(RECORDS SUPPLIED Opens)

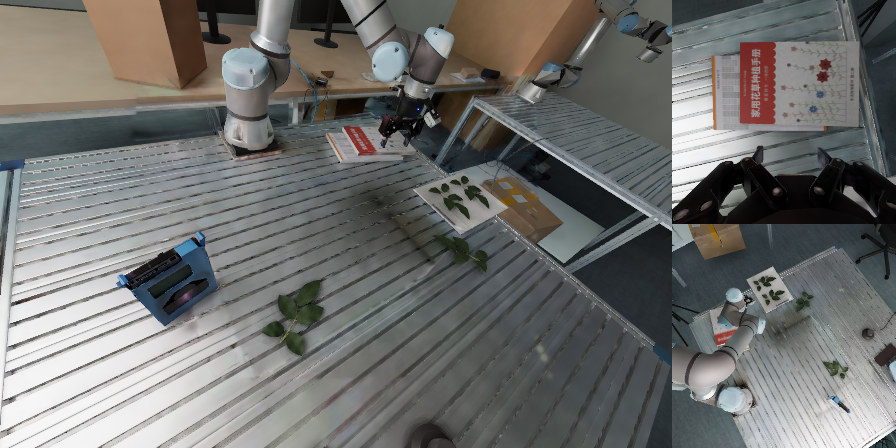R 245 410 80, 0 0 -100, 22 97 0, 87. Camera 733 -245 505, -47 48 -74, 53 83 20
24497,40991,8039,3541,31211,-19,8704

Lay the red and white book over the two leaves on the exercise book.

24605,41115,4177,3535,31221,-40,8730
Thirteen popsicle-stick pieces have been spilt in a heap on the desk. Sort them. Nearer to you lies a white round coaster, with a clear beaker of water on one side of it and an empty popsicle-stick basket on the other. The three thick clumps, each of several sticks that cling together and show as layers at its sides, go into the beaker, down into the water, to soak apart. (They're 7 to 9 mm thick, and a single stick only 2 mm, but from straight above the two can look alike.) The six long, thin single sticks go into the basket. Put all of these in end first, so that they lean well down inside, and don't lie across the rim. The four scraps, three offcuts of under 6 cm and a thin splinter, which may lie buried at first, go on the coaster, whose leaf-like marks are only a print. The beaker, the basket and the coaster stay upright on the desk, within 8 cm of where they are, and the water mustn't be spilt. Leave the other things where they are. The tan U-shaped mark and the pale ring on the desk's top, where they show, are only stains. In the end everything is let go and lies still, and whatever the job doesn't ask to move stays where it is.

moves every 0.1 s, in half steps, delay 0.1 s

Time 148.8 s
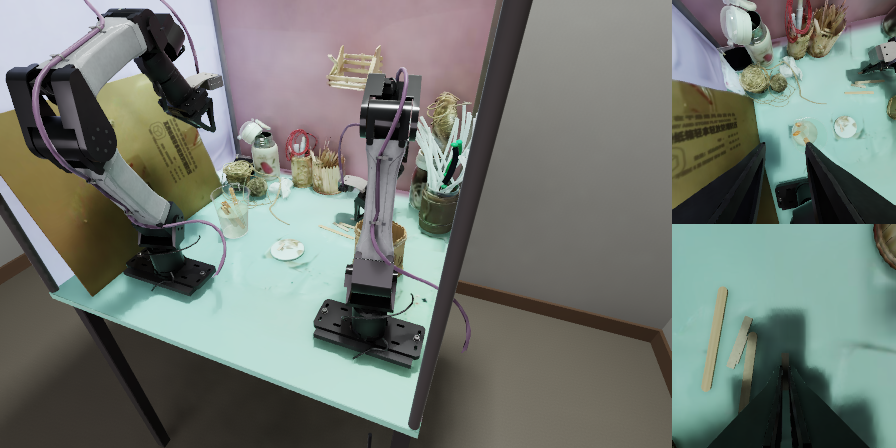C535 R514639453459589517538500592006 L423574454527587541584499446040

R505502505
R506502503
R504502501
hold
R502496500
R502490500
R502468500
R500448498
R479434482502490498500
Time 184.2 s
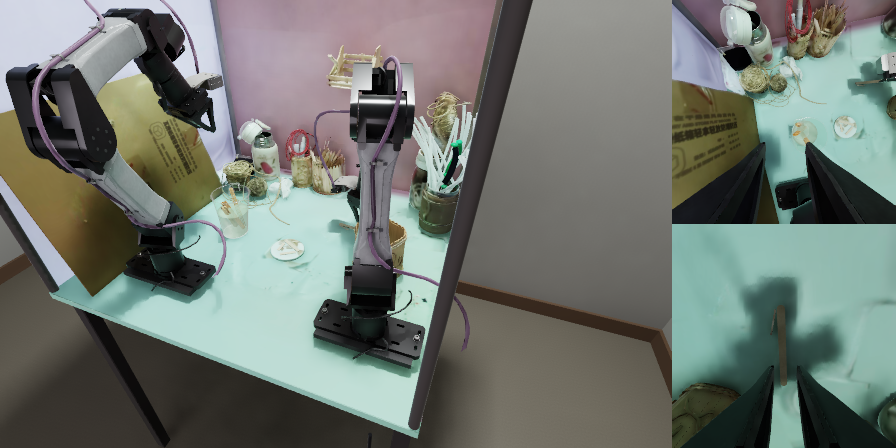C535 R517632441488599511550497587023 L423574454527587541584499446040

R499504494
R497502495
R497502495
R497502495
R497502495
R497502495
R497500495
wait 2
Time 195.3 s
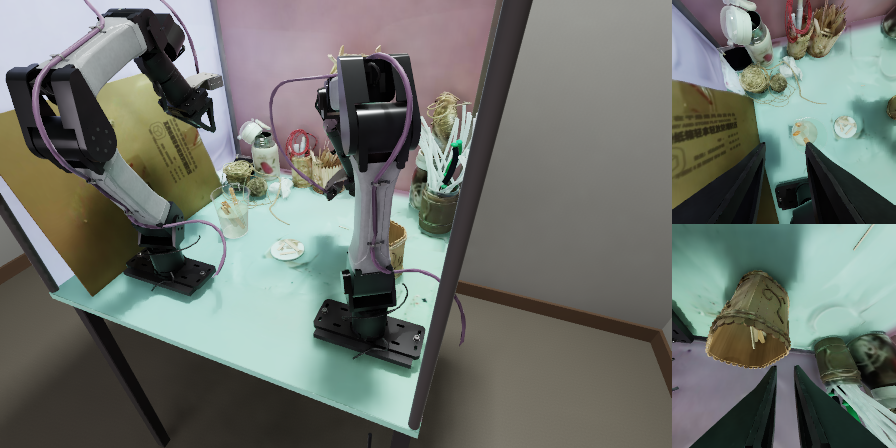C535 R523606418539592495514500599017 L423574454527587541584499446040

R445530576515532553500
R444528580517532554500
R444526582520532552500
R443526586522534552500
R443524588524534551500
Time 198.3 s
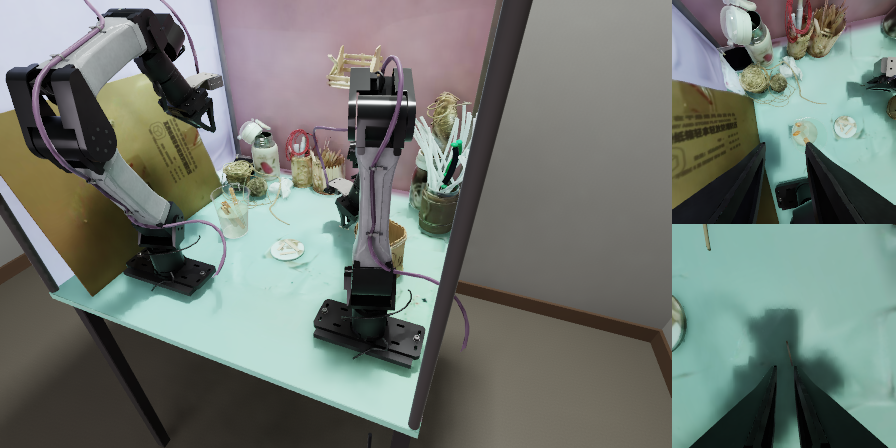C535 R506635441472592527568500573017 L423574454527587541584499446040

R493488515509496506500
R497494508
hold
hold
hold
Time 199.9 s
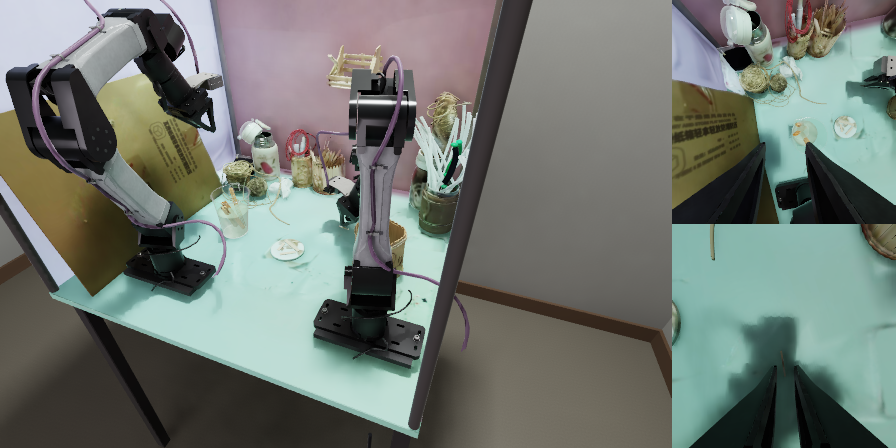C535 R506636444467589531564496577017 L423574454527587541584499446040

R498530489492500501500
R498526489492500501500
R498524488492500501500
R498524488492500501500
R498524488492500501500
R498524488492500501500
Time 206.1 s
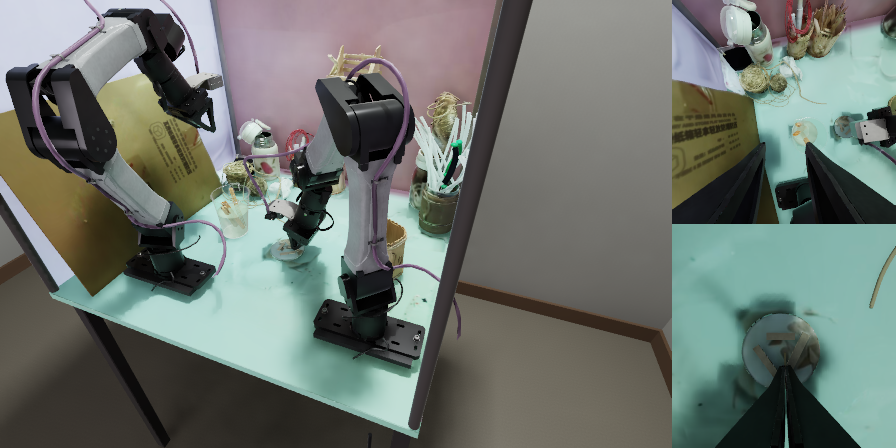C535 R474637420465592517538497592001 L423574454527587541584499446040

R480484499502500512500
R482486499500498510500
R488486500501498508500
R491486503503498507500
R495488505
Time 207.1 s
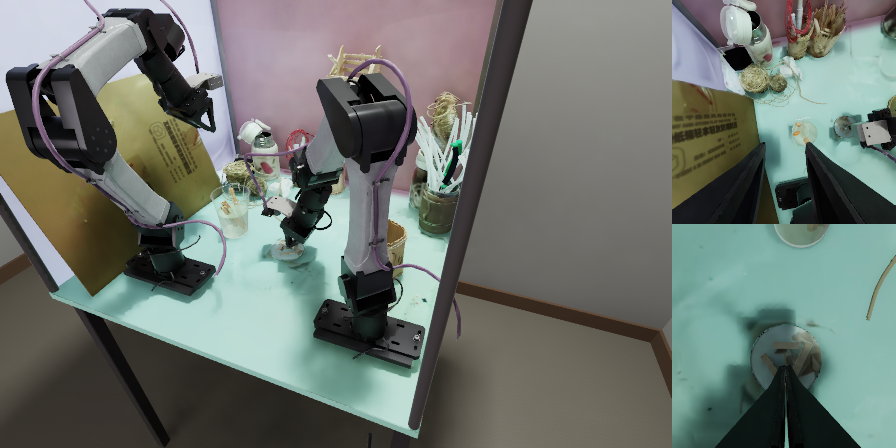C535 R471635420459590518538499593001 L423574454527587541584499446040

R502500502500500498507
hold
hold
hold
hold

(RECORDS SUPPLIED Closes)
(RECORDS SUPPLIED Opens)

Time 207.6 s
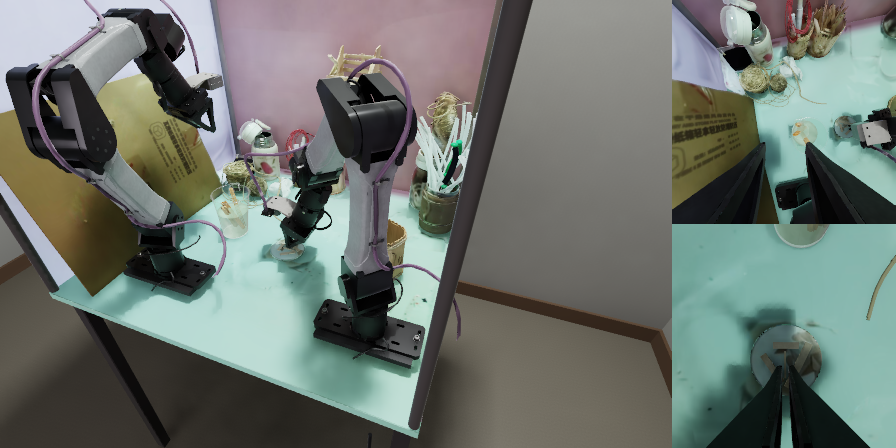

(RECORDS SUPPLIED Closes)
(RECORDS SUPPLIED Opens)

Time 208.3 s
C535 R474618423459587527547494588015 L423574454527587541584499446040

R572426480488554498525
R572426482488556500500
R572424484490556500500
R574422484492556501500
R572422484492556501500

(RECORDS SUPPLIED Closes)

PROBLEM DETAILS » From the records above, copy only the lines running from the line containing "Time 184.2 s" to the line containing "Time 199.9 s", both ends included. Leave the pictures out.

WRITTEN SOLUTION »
Time 184.2 s
C535 R517632441488599511550497587023 L423574454527587541584499446040

R499504494
R497502495
R497502495
R497502495
R497502495
R497502495
R497500495
wait 2
Time 195.3 s
C535 R523606418539592495514500599017 L423574454527587541584499446040

R445530576515532553500
R444528580517532554500
R444526582520532552500
R443526586522534552500
R443524588524534551500
Time 198.3 s
C535 R506635441472592527568500573017 L423574454527587541584499446040

R493488515509496506500
R497494508
hold
hold
hold
Time 199.9 s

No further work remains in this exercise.